韓芷先前已將叮囑過她,她只需要乖乖坐著任人打扮,由趙無憂送嫁出門,到了孫家,行罷沃盥、對席之禮後,再行結髮合床之禮,便為正式夫妻。至於日後成婦禮中,婦見舅姑認親之類的,因孫家如今僅剩孫奕之一人,倒是省了,一直到三日後回門,她們方能再見。
其中,從趙家到孫家,她這一路上都不得開口說話,更不能東張西望,要端坐禮車之上,方能彰顯世家女子儀態姿容。
青青只能慶幸,孫家人口少,孫奕之親來迎娶,她只要熬過出門這一關,便可脫離趙氏,至於那些繁文縟節,到了他們自己的家,就是自己說了算。
上妝完畢,穿起了綠色的嫁衣,青青有些不適應這寬衣錦袍,那寬大的衣袖和繁複的裝飾,還真是隻有端著架子,才能撐得起來。這嫁衣是趙鞅命人為她趕製而成,還以趙氏嫡女的規格定製金冠,沉甸甸地壓在她的頭上,燦若雲霞,襯得她氣度雍容華貴,全然不似原本小家碧玉的模樣。
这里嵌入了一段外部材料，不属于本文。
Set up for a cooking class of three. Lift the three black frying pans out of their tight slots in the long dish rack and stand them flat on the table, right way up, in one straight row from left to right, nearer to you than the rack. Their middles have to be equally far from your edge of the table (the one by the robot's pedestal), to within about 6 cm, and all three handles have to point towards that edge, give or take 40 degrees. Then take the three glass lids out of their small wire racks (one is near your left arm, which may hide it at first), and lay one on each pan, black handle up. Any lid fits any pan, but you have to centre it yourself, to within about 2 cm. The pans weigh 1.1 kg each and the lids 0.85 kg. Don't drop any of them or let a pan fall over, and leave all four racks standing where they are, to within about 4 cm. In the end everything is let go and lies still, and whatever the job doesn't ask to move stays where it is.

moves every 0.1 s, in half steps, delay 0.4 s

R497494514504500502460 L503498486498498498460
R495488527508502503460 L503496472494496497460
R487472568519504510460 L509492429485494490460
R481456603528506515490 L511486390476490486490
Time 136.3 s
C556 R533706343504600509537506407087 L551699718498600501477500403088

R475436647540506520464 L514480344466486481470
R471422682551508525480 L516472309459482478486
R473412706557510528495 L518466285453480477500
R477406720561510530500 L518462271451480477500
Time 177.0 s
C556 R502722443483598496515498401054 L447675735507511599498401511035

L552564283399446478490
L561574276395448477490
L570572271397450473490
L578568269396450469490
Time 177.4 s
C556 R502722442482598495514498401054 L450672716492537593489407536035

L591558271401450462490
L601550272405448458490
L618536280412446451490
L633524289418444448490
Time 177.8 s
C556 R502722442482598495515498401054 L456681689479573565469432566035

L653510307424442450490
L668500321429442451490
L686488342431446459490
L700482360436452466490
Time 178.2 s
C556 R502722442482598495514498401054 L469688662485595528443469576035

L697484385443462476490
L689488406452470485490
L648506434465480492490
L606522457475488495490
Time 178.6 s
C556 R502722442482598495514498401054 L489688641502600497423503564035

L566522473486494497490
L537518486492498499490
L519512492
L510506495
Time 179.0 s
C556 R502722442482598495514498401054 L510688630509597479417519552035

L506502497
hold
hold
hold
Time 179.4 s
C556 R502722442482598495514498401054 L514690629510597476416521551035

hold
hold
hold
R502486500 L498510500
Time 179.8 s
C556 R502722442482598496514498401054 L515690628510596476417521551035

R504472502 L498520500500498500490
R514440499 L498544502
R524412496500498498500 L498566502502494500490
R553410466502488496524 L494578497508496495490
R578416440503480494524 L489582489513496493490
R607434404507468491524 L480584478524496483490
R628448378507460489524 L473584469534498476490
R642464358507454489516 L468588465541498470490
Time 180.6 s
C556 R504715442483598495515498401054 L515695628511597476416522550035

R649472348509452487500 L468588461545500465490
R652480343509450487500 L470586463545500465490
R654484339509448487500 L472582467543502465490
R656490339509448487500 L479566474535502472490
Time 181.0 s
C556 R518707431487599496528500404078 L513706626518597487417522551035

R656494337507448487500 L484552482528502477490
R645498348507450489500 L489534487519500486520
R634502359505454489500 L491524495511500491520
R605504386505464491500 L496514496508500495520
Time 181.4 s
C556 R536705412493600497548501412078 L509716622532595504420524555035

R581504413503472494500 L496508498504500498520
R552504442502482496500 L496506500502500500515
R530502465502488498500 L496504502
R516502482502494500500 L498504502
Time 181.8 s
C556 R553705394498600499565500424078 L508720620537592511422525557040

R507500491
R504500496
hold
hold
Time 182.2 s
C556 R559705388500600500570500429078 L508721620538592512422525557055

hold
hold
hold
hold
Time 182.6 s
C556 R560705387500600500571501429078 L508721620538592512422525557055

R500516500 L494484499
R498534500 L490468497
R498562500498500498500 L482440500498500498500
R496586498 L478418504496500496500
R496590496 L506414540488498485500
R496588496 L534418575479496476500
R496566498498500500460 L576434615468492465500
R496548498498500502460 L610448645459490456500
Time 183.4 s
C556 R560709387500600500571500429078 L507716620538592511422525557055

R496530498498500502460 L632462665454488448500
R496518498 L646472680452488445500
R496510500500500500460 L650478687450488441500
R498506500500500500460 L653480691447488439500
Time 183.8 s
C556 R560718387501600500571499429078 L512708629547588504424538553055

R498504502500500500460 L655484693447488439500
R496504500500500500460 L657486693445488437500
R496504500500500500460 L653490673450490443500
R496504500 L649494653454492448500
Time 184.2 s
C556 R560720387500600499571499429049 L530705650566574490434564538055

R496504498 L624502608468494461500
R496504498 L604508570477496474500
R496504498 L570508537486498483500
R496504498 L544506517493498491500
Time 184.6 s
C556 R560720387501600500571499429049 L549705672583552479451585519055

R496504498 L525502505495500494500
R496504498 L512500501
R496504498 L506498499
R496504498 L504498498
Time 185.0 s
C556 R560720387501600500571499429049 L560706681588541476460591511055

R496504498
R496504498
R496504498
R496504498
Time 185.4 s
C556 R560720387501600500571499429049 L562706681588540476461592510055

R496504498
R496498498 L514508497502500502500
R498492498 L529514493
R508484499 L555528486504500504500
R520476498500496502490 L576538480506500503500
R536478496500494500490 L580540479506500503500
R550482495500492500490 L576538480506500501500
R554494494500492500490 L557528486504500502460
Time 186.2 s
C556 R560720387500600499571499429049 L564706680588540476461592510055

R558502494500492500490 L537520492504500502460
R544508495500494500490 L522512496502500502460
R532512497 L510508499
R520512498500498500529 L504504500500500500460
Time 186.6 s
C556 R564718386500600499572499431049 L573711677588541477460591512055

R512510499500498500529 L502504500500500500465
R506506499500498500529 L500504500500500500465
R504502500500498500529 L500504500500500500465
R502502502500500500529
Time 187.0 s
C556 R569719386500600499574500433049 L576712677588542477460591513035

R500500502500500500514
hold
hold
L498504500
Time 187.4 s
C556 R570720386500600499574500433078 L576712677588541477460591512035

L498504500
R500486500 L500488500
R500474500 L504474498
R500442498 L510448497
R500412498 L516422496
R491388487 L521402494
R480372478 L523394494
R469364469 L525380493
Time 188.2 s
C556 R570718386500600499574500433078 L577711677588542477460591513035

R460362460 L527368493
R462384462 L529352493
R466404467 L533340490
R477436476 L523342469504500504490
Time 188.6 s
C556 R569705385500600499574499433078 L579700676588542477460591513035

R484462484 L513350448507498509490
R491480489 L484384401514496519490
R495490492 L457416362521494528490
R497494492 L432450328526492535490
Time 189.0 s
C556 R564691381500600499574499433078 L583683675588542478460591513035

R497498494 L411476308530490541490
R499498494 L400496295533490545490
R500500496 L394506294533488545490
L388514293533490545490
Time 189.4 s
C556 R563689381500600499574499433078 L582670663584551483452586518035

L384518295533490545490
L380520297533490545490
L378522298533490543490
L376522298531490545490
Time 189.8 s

韓芷滿意地看著面前的青青,正要吩咐人扶她出去,卻見她忽地從一旁拎出個包袱來,其中還夾著一把五尺來長的劍,頓時就哭笑不得起來,急忙勸說道:「青青,今日你是新婦,豈能帶著這些東西?你先放這裡便可,回頭嬸孃讓人把這些東西送到禮車上,隨車一起過去,你自己可萬萬不能碰劍,這大好的日子,可不能碰這些兇……利器壞了意頭啊!」
青青尷尬地放下了包袱,想想她說的也在理,只得點頭應下。
只是她自從劍冢之中拿回血瀅劍之後,還從未離過身,如今身著嫁衣不便攜帶,又礙於婚俗不能親手拿著,只得交給婢女先行送出去,與她今日要帶去孫家的陪嫁放在一起。
原本按照趙氏的規矩,府中女兒出嫁,俱是由族中統一安排陪嫁之物,趙戩雖是趙鞅的庶子,青青卻是他的獨女,趙鞅便命人以嫡女份例為她準備陪嫁,就連孫奕之先前送來的聘禮,也一併由她帶走,以示趙家的誠意。
那些陪嫁的東西青青收了,可陪嫁的人,無論男女,她都一概謝絕了。
易傾那邊尚無訊息回來,趙毋恤收了他的離心蠱,青青這些日子以來都小心堤防,連每日吃食都藉口吃不慣趙府之物,又要為爹孃守孝,只吃些湯餅乾糧,清淡之極,以免摻入其他東西。
可偏偏這些天來趙府平靜無波,趙毋恤也像是壓根沒與她有過沖突一般,就連趙鞅都時不時讓人找她過去比劃幾招劍法,儼然一副關愛孫女的模樣,對青青照顧得格外優厚,就連趙無憂都羨慕不已。
如此和睦安寧的日子,讓青青有時都忍不住懷疑,自己先前時不時看錯聽錯,趙毋恤要來的離心蠱,未必是針對她的,眼前的一切,或許都是看在孫奕之送上孫武兵書的份上,趙家終於接受了他?
一直到她被韓芷送上禮車,看到前面端坐在馬上,含笑望著她的孫奕之,她才鬆了口氣。
已經出了趙家的門,走過這條長街,到了孫府之後,她便真正成了孫家婦。
孫奕之看著青青坐上自己身後的禮車,雖妝容有些重,眼神卻依舊清亮,一眼便可認出她來,總算也放下心來。先前趙婉娘跑去找青青,說趙氏想讓她代嫁,他便特地讓人改裝了禮車,確保在接人之前,便可清清楚楚地看清新婦模樣,以免那些人真玩出魚目混珠的花樣來,就算他後面識破,終歸還是壞了今日的喜慶。
好在他先行提點了趙無憂,旁敲側擊地說了一下,趙毋恤顯然一聽就明白,自不會再安排這種蹩腳的把戲,這幾日他安排人盯緊了秦易和趙毋恤,就怕他們再合謀在最後的關頭破壞婚事。
如今看到青青就在眼前,前路不遠,只要到了那個屬於他們自己的家,從此之後,他們就是真正的一家人,結髮攜手,此生此世,永不分離。